The Nexus of Pop-Culture Fandom

Let’s Scare the Shit Out of the Kids!

Written by: Pat King, Special to CC2K


Special Contributor Pat King shares some childhood memories of watching movies that scared the living daylights out of him…and he loved every minute of it. Are we overprotective of children and what they’re consuming when it comes to horror films? Pat thinks so. 

I don’t think it’s a bad thing for kids to have the living shit scared out of them. What I mean to say is that maybe it’s okay for kids to be exposed to movies that scare them down to their freakin’ souls. I know, I know, I don’t have any kids, so what gives me the authority? Well, I think the fact that I was a kid at one time, and not too long ago, either, gives me a little experience in the matter. Still, no, I don’t have kids. So interpret that how you will.
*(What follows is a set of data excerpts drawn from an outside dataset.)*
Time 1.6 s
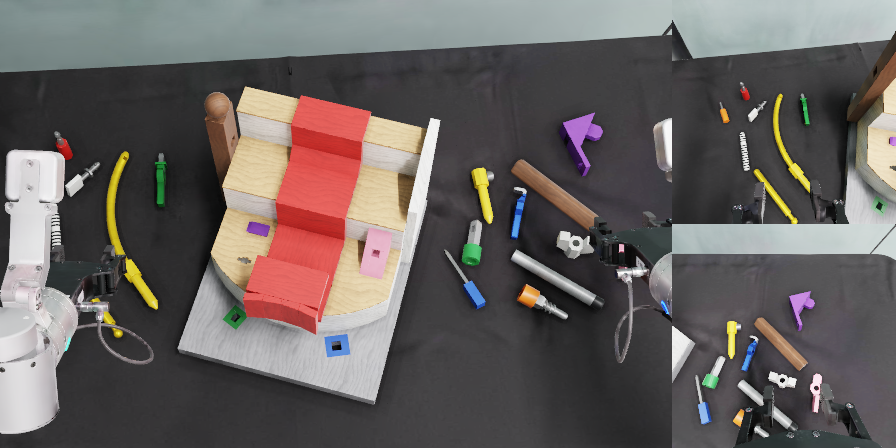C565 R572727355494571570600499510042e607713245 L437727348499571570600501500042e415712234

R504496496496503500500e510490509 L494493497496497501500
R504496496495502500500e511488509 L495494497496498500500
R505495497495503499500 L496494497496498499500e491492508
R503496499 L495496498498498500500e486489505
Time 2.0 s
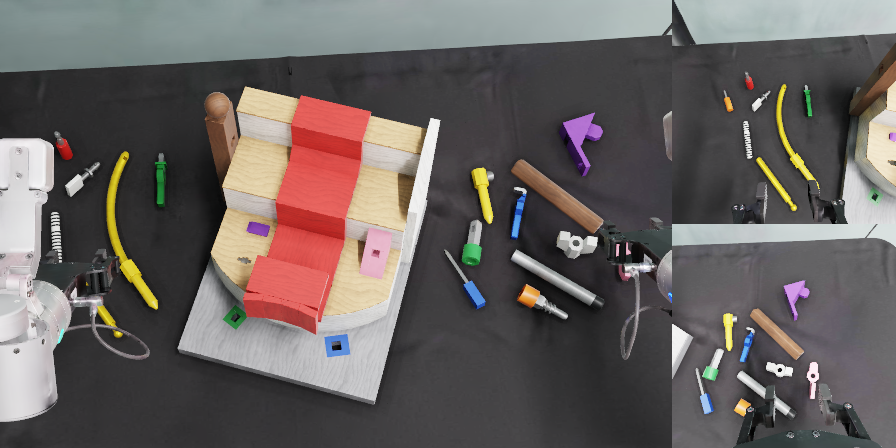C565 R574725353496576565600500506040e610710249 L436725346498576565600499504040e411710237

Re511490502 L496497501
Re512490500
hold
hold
I was a kid in the late 1980’s, a strange enough time for any child, what with the Greed Generation, indoor shopping malls and the last gap of the Cold War and all that good stuff. I remember with a certain weird nostalgia the first horror movie I was allowed to watch. It was on October 31st, 1988. I had just turned eight the previous August. My mom took me to the video store and let me pick out a horror movie for Halloween. I remember being overwhelmed by all the choices. For some reason, I picked A Nightmare on Elm Street Part 2: Freddy’s Revenge. Maybe the cover just looked cool. Maybe all the copies of the first movie were sold out. Who knows. So while my dad took my little brother around trick or treating and my baby brother slept, my mom and I watched the movie. Yes, it was an awesome night. And, no, I wasn’t scared. I thought the whole thing was cool as shit. Okay, maybe I was a touch scared. But not much.

Now, quite naturally, this was far from the the horror movie I’d watch, not by a long shot. Naturally, I watched the rest of the Nightmare movies, and, of course, every Friday the 13th movie that was out at the time. (I think I watched part V or VI first and then went back to parts I and II. I had no idea that Jason wasn’t in the first movie, so the ending came as a genuine surprise.) Then it was on to pretty much any slasher the video store had in stock.

My parents put very few limits on the kinds of stuff I was able to check out. They wouldn’t let me rent Silent Night, Deadly Night because they didn’t want to ruin the purity of Santa Claus, and I guess Christmas itself. Consequently, at nine years old I believed in both Santa Claus and Freddy Krueger. The other movie I wasn’t allowed to rent was I Spit on your Grave. This was actually a very solid decision. I Spit on your Grave is really a nasty piece of business. It features one of the longest continuous rape scenes in film history. Yes, the victim eventually kills her rapists, but she’s not afforded anywhere near as much screen time as the men who brutalize her. It really is a vile piece of shit, and it’s one of the few horror movies I would be vehemently opposed to showing to children.

Anyway, as you can see, my parents were fairly liberal about what I was allowed to watch. Same went for almost all my friends. Except for Tyler, whose mother was super-religious. But we snuck him videotapes. And guess what? We all turned out okay. Though I did once shoot a man while I was in Reno, and I did it just to watch him die, but other than that, I’m a pretty gentle soul. I feed my cats often and give my rats yogurt treats on a regular basis. I sometimes even watch a romantic comedy with my wife.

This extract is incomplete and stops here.